Whenever I deal with an iPhone issue on behalf of my wife the Apple Store/customer service experience is stellar - an hour max and you're on your way with a new device. Google is like pulling teeth, and you likely will be shunted to third parties to boot. I value their warranty at $0.
As someone who uses other Google products for my business, I am afraid to chargeback since it can trigger some random process at google killing my business and no way to resolve.
That is how it is working with Google.
Edit: After this comment, I went back and used contact form and got the refund after 20 minutes on phone. I only dared to ask for refund since I know hackernews would force Google to do the right thing if something goes wrong after the comment.
This is indeed very wise. You are quite likely correct in how that would go, and it would be your business accounts and any personal accounts linked with them in even a small way, and maybe some of your employee(s) accounts (if applicable).
I generally think Google is one of the least evil of big tech, but this issue is massive and terrible, and they really need to do something about this because they're heading down the road to evil with these kind of practices.
Just don't feed it money, no? Bad comapny = no business. + Tell everyone who asks it's a bad company and why.
A chargeback is not the same as asking for a refund, so I don't know why you were worried about that, at most they would've denied a refund.

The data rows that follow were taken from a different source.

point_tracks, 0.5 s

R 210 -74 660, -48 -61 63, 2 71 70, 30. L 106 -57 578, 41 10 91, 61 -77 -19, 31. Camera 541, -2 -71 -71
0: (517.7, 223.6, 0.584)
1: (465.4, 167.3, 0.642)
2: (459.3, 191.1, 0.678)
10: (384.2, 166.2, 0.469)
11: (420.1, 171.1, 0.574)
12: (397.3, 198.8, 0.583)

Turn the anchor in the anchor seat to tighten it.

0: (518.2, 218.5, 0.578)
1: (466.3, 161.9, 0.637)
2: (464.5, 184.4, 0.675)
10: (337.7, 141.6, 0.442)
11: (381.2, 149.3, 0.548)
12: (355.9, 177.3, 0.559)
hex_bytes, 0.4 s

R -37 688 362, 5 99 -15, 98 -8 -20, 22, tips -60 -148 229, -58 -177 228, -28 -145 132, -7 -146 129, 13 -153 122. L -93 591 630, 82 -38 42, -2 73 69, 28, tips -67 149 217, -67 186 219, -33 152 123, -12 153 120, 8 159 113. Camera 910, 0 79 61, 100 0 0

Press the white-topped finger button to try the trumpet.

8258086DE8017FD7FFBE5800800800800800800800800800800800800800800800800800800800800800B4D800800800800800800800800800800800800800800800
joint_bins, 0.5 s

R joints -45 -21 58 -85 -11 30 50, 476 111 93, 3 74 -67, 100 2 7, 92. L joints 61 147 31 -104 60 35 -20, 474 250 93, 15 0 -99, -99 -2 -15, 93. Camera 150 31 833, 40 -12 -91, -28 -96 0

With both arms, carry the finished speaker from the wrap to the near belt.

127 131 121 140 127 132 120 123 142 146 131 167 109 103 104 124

Then my wife's one died a few days before the end of her warranty. They sent us to the local store, who again confirmed same issue. Motherboard dead. Google told them they'd follow up with us, and then after a few days I reached out to them but because that was now out of warranty they refused to replace the device. I completely gave up at that point. It wasn't worth it to get a replacement device that would likely die just like our previous two had, so we bought a non-Google replacement. That argument with google over warrant was so ridiculous and so frustrating, for an amount of money that they'd blink and not miss, we just swore off buying google hardware ever again.
Then just a month ago, my warranty replacement died in exactly the same way. Technically speaking I could get a replacement, as I understand it. No way I'm going to go through all that hassle again.
Then their system ignored the returned phone delivery status and proceeded to charge me full new price for the refurb phone after the 'deadline' passed.